Wednesday, September 24, 2008

Fact checking; Preston Hollow mountains

The Nightly Build...

As If Politics As Usual Wasn't Bad Enough

The Dallas Morning News Trailblazers blog has been posting stories on campaign fact-checking done by independent sites such as FactCheck.org, PolitiFact.com, and news media like CNN. I've noticed that, more often lately, Barack Obama is being called out for stretching the truth. John McCain continues to be a serial offender, but the Obama campaign is now joining him more and more. I've also noticed that readers tend to dismiss campaign lies as just politics as usual, excusable because everybody does it.

It's true that all candidates are selective in their choice of and presentation of the facts. But there's something new this campaign. In the past, when the press catches a candidate stretching the truth, the candidate quits telling the lie or at least shifts the wording so it's technically true again. For example, last spring, Obama said McCain didn't care if the war in Iraq went on for a hundred years. The press pointed out that what McCain actually said was that he didn't care if a peaceful American presence in Iraq lasted a hundred years. Obama changed his stump speech.

That's not happening in the McCain campaign. Sarah Palin, for example, in her first speech after McCain announced her as his running mate, bragged about having said no thanks to the bridge to nowhere. In fact, Palin was a big supporter of the bridge and even after publicity doomed the project, still kept the money. When the press pointed that out, did Palin quit telling the lie? No. She repeated it word for word, incessantly, including in her acceptance speech at the Republican National Convention. It's almost as if McCain and Palin don't care if they are caught telling bald-faced lies. That, in fact, may be exactly the case.

Jonathan Chait of The New Republic says that McCain spokesman Brian Rogers described media fact-checking this way: "We're running a campaign to win. And we're not too concerned about what the media filter tries to say about it." Chait says Republican strategist John Feehery was even more blunt: "The more The New York Times and The Washington Post go after Sarah Palin, the better off she is, because there's a bigger truth out there, and the bigger truths are: She's new, she's popular in Alaska, and she is an insurgent. [...] As long as those are out there, these little facts don't really matter."

Facts don't matter. Perversely, McCain considers it a plus for him to lie, if it's the so-called liberal elite media doing the fact-checking. It's a deliberate strategy to tell lies that the Times will report as lies, setting up an "us versus the elites" story line. That's what different this time around. Politicians may have always lied, but rarely did they do so openly, baiting the press to call them liars. This is the campaign being run by John McCain, the man who promised us an honorable campaign. That may have been the first, and biggest, lie of all.


The Joke's On Us

By now, every blogger in Dallas has had his fun ridiculing the New York Post and its columnist Cindy Adams for her story on George W Bush's house hunting in Dallas. According to Adams, he supposedly has settled on "a town outside Dallas called Preston Hollow, one of the wealthiest areas in the oil-rich state of Texas. Houses come with horse stables, lake views, mountain views, golf club views."

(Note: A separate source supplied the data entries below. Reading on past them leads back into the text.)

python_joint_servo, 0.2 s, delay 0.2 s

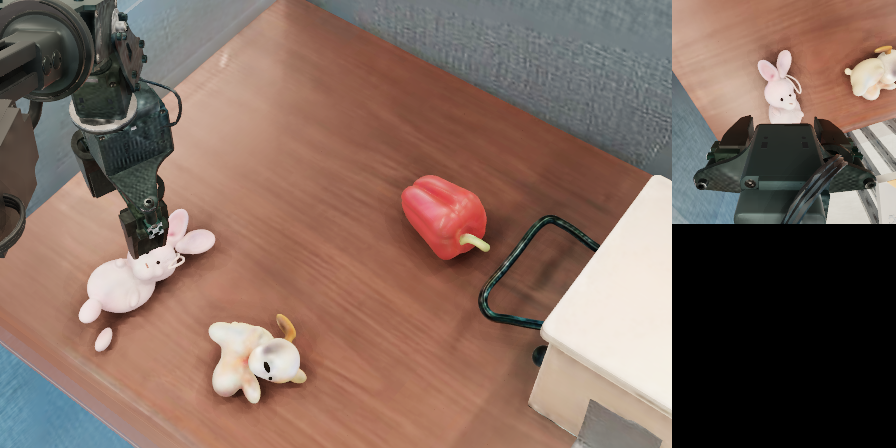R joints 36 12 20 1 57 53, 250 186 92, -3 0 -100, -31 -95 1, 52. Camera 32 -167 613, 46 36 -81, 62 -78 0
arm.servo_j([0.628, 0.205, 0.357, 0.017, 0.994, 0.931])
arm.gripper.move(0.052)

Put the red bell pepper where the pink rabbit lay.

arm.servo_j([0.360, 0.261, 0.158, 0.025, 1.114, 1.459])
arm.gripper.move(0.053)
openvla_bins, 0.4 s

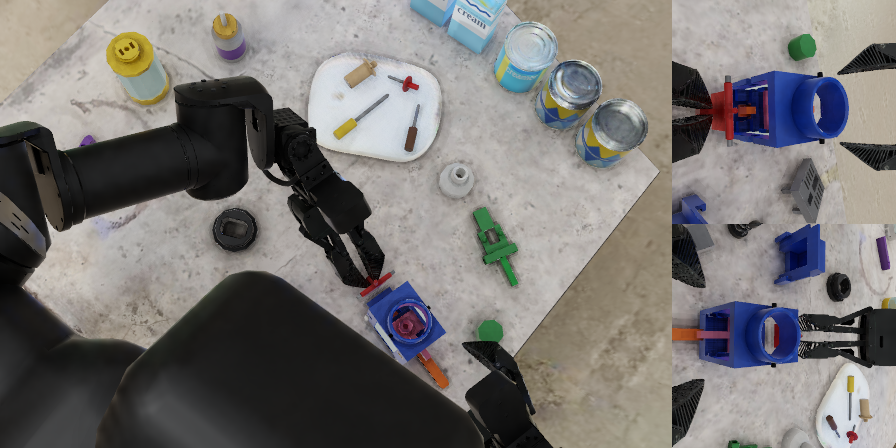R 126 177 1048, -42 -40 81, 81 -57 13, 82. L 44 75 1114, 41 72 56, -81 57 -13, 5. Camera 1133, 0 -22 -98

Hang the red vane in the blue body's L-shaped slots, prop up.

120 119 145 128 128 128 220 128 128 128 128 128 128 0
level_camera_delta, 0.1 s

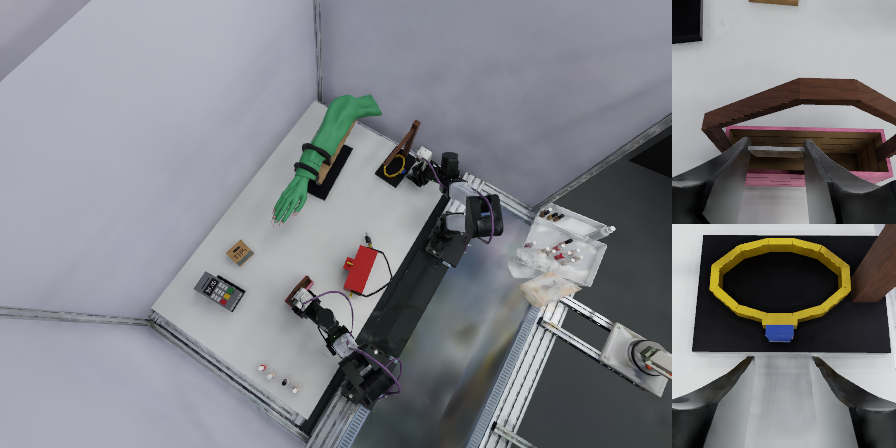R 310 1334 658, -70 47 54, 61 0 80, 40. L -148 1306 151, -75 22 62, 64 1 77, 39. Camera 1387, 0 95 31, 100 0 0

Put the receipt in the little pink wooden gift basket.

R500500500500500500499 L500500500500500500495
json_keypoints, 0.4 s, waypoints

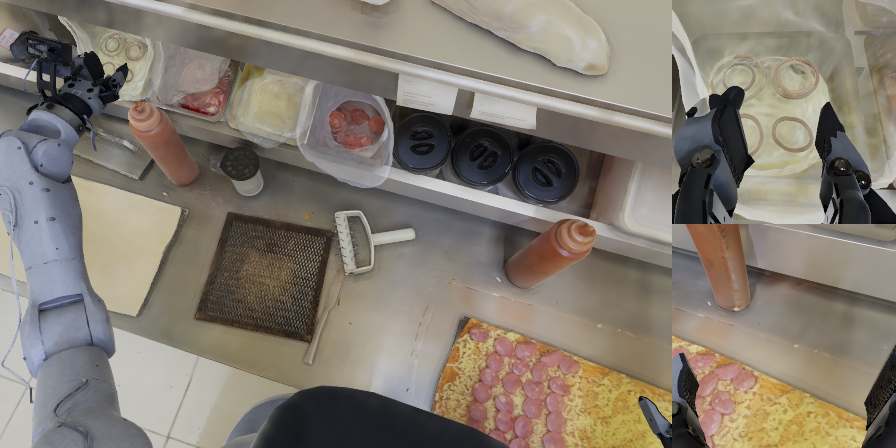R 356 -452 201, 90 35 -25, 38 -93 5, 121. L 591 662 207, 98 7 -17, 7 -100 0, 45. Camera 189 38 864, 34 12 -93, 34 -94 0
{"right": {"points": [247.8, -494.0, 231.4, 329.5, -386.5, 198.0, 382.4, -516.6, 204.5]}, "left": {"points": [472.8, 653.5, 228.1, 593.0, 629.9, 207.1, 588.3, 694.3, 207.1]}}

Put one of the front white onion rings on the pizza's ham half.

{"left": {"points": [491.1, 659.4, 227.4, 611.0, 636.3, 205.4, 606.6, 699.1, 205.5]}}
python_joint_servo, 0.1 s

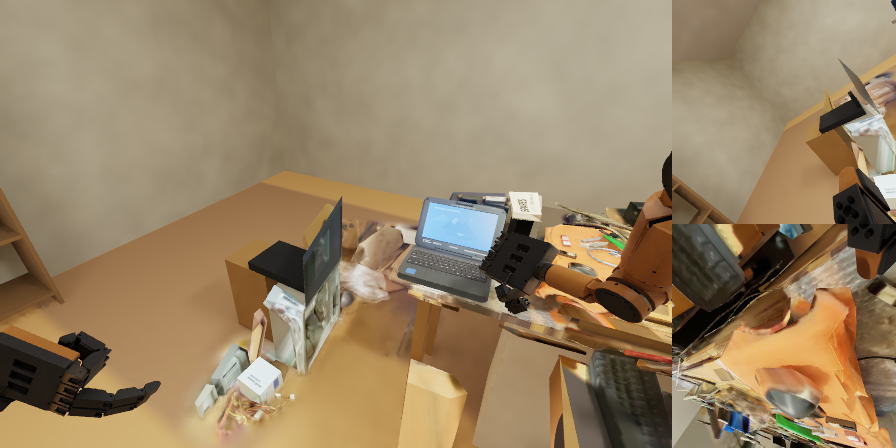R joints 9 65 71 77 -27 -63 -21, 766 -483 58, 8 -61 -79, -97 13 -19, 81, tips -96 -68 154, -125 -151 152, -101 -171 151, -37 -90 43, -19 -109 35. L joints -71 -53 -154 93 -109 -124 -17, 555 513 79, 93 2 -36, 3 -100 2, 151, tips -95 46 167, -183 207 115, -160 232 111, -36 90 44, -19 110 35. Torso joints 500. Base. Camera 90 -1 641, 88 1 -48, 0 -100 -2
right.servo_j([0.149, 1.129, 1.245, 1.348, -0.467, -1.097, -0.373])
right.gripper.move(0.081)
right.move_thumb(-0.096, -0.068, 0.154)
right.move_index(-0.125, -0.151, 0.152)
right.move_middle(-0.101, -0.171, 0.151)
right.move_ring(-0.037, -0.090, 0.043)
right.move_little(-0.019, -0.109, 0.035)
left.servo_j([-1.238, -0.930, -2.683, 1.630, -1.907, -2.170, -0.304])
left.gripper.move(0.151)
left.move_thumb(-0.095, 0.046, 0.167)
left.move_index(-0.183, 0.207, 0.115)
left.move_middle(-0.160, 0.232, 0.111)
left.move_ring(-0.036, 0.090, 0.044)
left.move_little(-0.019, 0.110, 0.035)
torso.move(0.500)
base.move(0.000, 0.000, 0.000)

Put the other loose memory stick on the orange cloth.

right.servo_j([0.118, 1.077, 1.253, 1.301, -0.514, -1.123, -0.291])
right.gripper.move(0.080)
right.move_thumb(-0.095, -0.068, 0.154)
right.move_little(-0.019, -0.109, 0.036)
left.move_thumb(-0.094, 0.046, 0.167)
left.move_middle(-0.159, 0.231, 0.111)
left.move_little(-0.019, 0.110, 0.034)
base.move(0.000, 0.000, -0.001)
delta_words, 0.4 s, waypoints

Everyone seems to be having a good laugh on those ignorant New Yorkers, without anyone recognizing that lack of familiarity with Dallas says more about Dallas than it does about New York. Dallasites may like to imagine that they live in a big, important, worldly city, but, in fact, to people who actually live in big, important, worldly cities, Dallas is nothing more than a stereotype. Laugh at the New York Post if you must, Dallas, but know that the joke's on us.